Matching WWII achievements a daunting prospect
The last thing his commanders said before he dropped from a plane somewhere near Bastogne was “good luck.”
It was the Battle of the Bulge, and Allied troops were running out of ammunition, food and medicine; they desperately needed radar capabilities because supplies being dropped sporadically were falling into German hands due to thick fog and high winds.
Mike Segal was 21, a self-described Jewish Kentucky boy born with a rifle in his hand. A “Pathfinder” for the 101st Airborne Division, he was the slim hope of surrounded American soldiers.
Segal, dressed in his Army uniform, recalled that desperate time while sitting with a handful of other old soldiers in the Ohio Theatre, across from Ohio's state capitol, for the dedication of the Holocaust and Liberators Memorial.

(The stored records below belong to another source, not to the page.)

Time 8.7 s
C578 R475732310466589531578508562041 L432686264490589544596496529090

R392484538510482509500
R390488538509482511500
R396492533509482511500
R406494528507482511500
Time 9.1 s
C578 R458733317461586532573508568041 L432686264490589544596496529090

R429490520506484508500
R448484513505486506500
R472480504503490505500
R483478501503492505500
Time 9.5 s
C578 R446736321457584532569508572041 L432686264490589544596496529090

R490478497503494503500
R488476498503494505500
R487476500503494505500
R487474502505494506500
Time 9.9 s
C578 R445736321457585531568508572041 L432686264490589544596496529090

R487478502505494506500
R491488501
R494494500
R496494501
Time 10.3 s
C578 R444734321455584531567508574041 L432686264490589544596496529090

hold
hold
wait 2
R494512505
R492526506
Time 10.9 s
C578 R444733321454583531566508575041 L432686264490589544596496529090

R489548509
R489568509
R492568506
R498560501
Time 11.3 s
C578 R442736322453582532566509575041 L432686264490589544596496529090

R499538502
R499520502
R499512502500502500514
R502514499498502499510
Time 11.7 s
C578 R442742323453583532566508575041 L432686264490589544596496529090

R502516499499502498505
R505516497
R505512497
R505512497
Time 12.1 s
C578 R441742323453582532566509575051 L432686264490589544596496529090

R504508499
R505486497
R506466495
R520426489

“There were four of us who were dropped in with radar equipment. Only two of us made it, and I was one of them,” Segal said of that moment in 1944.
When he landed, men on the frigid ground had dug a foxhole for him; he got the radar working.
“It was two days before Patton broke through and we were pushing hard to get in,” he said. He and other troops burrowed into the deep snow and frozen ground, “picking off Nazi after Nazi.”
“As luck would have it, both armies ran out of ammunition at about the same time, so from there on in it was hand-to-hand,” he recalled.
He had one knife strapped to a boot, one to his helmet, another across his back — “and that wasn't even an issue knife, it was a knife my brother sent me.”
He took on three German soldiers, one at a time, killing all three: “The last knife only had a 5-inch blade, I had to put it in three times to kill him. I was covered in German blood.”
As a Jew, he knew what would happen if the Germans captured him.
He earned a Silver Star in that battle. He'd earned another “when we took the bridge to Nijmegen,” a follow-up to the British-led attack popularly known as “A Bridge Too Far.”
“I had never heard of a ‘glorious retreat' before in my life,” he said of that Allied loss. At Nijmegen, Germans held the high ground, Allies held the low ground, “and it was bad,” Segal said, pausing as memories flickered across his face.
He had to get 25 men across the bridge as heavy German fire rained down: “All of my men were in shouting distance so I said, ‘You and you, take the two radar units, you go first and you run like hell.'”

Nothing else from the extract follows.